I tried every thing I could think of to make my alcoholic “understand” what he was doing to himself and to our family. I tried reason and logic, I threatened, begged and pleaded, I defended and argued my case over and over again expecting the light to come on, and for him to finally understand, and do whatever he had to do to change. I said the same thing over and over again a thousand different ways. But not one thing I said made a difference, because he was in complete denial that he had a problem with alcohol. The sad thing is that he really tried to control his drinking, but he could not, and even then he could not accept that he was powerless.
You know what else is sad? I could see how obsessed he was with alcohol, but I could not see how obsessed I was over trying to control his drinking. We were the perfect storm, the yin yang of an alcoholic relationship. We were on opposite sides that absolutely encouraged our sickness. He could not look me in the face and not feel guilty, but he could not stop his destructive behavior either. I struggled trying to out-wit him and keep him out of trouble.
Every time in the past, before I got into recovery, that I had tried to change, or pull away, I failed, and I failed because of my motive. I was trying to control and manipulate my husband to try and force him to change. It was pretty scary standing up for my life. It was hard to wrap my mind around, and accept, that he did not have to change for me to change. What if I changed and things did not work out the way that I wanted them to? Many times it was painful to do the right thing. That is when the doubts came. Sometimes I was fearful and second guessed my decision.
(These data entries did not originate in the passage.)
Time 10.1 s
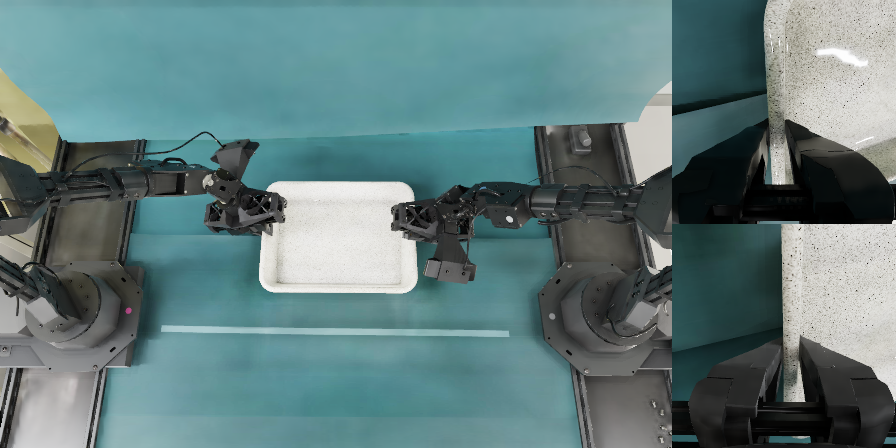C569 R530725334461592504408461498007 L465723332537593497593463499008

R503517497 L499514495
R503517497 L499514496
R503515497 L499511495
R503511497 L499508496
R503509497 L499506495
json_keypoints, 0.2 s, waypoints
My alcoholic had no reason to believe that things were different this time and he did everything in his power to keep the status quo. He wasn’t going to let me tell him what he could and could not do and his drinking got worse. As he began to see changes in me, he became even more determine to get me back in line. He tried to manipulated and guilt tripped me to try and make me believe that everything was my fault. I gave him an ultimatum and he threatened to leave. He left. The first time he left I was not strong enough, or well enough, to hold my ground, so after a few weeks, I folded and he came back home on his terms. The second time he left, he had about a years sobriety under his belt. He told me that he needed his own space and he moved to a different city. I was better and stronger, but he wasn’t and after about four months he made grand promises and “took me back.” The third time he left, he left for good.
You know what is so interesting about the third time? It was a mutual agreement. He knew, and I knew, that I had changed enough where I would no longer accept unacceptable in my life. His disease changed me, it changed him, and it changed the love we shared. It was only through recovery that I learned how to have compassion for his struggle; it was through recovery that I learned how to separate the disease from the man – which helped me to hate the disease but not the man.
It was in recovery that I learned how to love myself enough to not to allow his disease to destroy me. Which in my case meant that I had to walk away. Believe it or not, thanks to both of our recovery programs (he was in and out of the program) our breakup was rather tame. There was no war. We just knew that we could not make it work any more.
I am sharing my journey this morning, because recovery will create change in your life. Sometimes that change is not the way you envision it to be. Most couples stay together, but a few don’t. We didn’t, but the program was our saving grace. Without the program we wold have hated each other when the break came. Don’t get me wrong the break was not easy. It did not come without tears. Both of us were sad with the result, but we knew that in order for us to walk away without hating each that was what we had to do.